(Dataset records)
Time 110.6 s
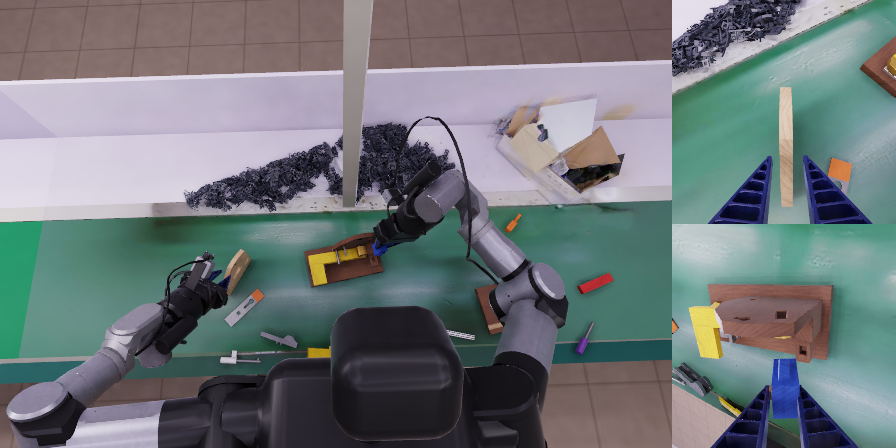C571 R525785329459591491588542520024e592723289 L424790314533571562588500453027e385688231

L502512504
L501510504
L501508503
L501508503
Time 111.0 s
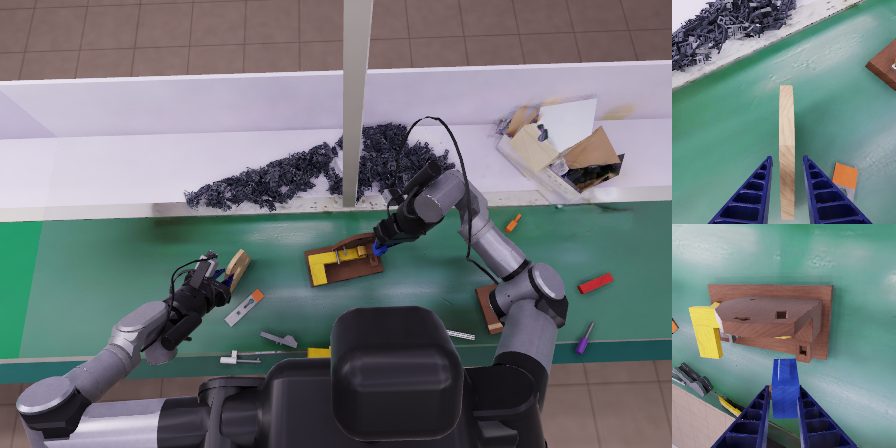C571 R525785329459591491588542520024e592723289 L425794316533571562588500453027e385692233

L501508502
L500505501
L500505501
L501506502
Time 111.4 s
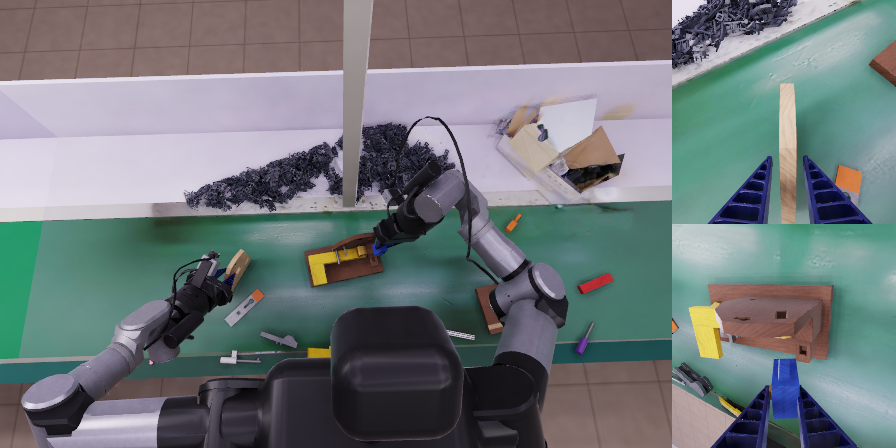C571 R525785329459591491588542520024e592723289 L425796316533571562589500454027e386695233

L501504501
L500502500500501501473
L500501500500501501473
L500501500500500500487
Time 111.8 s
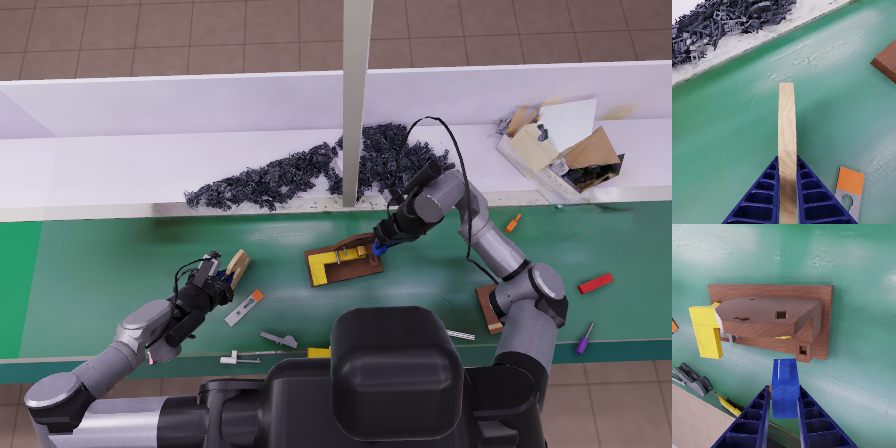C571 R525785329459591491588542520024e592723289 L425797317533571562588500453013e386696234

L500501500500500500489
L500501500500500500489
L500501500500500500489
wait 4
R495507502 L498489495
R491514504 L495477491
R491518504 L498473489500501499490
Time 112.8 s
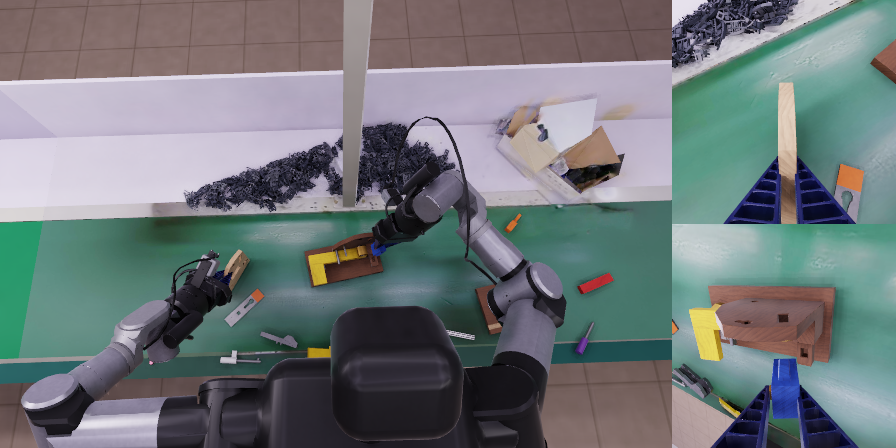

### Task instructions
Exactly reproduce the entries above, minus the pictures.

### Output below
Time 110.6 s
C571 R525785329459591491588542520024e592723289 L424790314533571562588500453027e385688231

L502512504
L501510504
L501508503
L501508503
Time 111.0 s
C571 R525785329459591491588542520024e592723289 L425794316533571562588500453027e385692233

L501508502
L500505501
L500505501
L501506502
Time 111.4 s
C571 R525785329459591491588542520024e592723289 L425796316533571562589500454027e386695233

L501504501
L500502500500501501473
L500501500500501501473
L500501500500500500487
Time 111.8 s
C571 R525785329459591491588542520024e592723289 L425797317533571562588500453013e386696234

L500501500500500500489
L500501500500500500489
L500501500500500500489
wait 4
R495507502 L498489495
R491514504 L495477491
R491518504 L498473489500501499490
Time 112.8 s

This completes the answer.